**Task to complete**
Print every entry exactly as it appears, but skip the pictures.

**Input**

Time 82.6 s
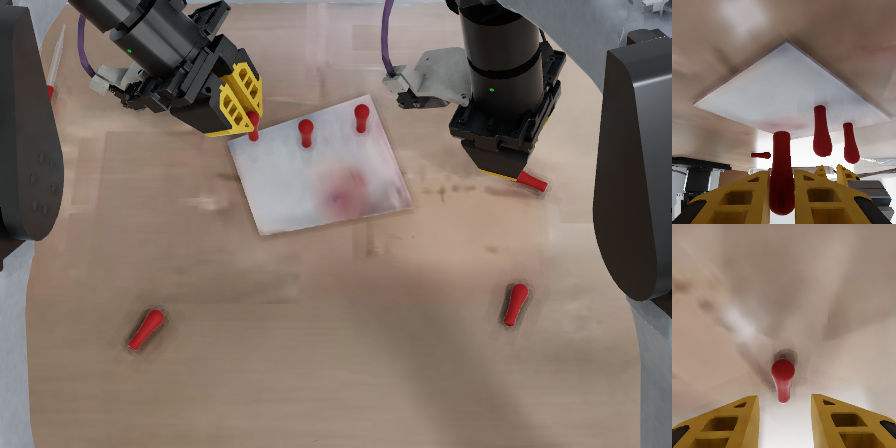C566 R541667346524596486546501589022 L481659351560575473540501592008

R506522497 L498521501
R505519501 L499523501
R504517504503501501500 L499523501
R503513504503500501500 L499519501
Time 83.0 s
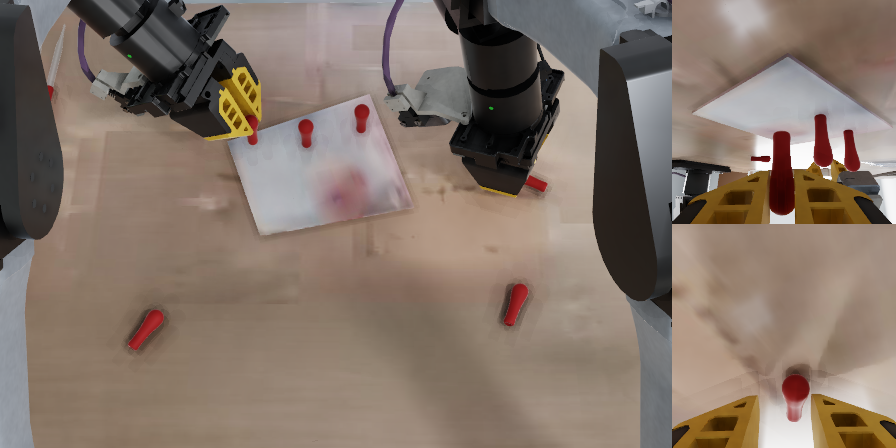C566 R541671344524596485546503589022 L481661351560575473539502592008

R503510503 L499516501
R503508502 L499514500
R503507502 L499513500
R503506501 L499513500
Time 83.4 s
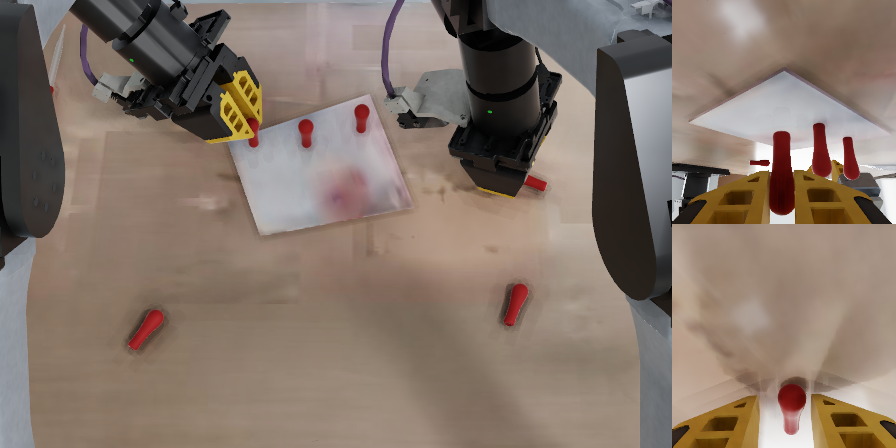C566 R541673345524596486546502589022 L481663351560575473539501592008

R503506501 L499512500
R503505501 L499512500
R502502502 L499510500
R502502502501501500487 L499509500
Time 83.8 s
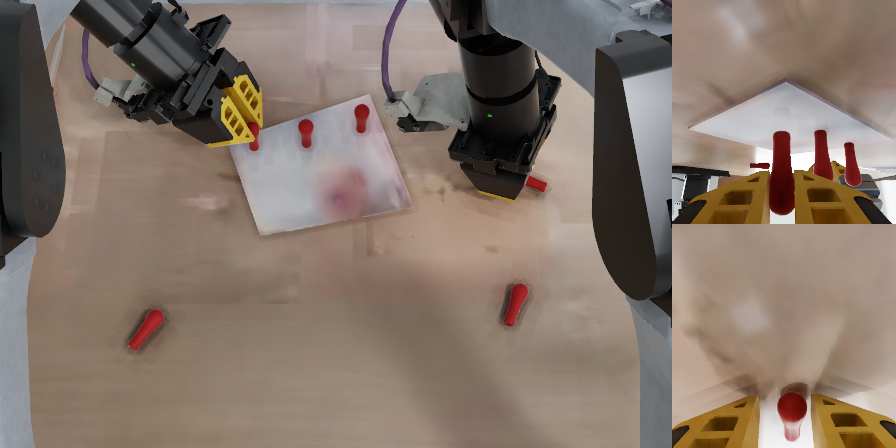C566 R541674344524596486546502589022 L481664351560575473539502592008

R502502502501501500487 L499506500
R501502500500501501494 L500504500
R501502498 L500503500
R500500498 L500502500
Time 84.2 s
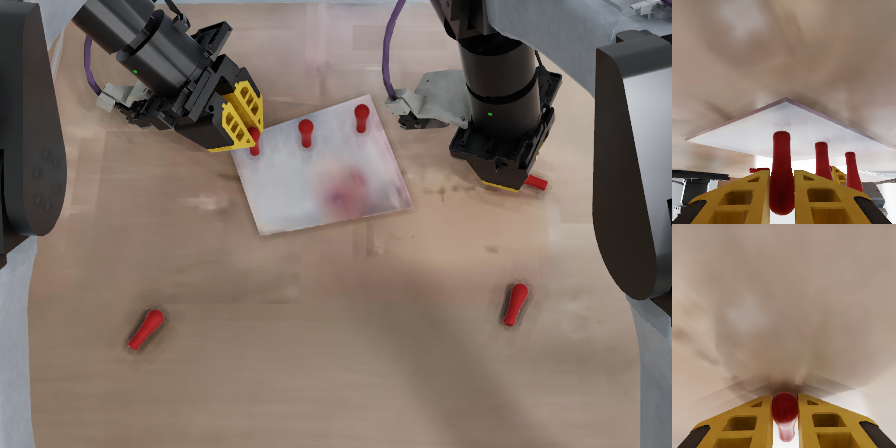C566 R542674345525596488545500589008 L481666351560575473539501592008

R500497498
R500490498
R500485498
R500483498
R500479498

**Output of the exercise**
Time 82.6 s
C566 R541667346524596486546501589022 L481659351560575473540501592008

R506522497 L498521501
R505519501 L499523501
R504517504503501501500 L499523501
R503513504503500501500 L499519501
Time 83.0 s
C566 R541671344524596485546503589022 L481661351560575473539502592008

R503510503 L499516501
R503508502 L499514500
R503507502 L499513500
R503506501 L499513500
Time 83.4 s
C566 R541673345524596486546502589022 L481663351560575473539501592008

R503506501 L499512500
R503505501 L499512500
R502502502 L499510500
R502502502501501500487 L499509500
Time 83.8 s
C566 R541674344524596486546502589022 L481664351560575473539502592008

R502502502501501500487 L499506500
R501502500500501501494 L500504500
R501502498 L500503500
R500500498 L500502500
Time 84.2 s
C566 R542674345525596488545500589008 L481666351560575473539501592008

R500497498
R500490498
R500485498
R500483498
R500479498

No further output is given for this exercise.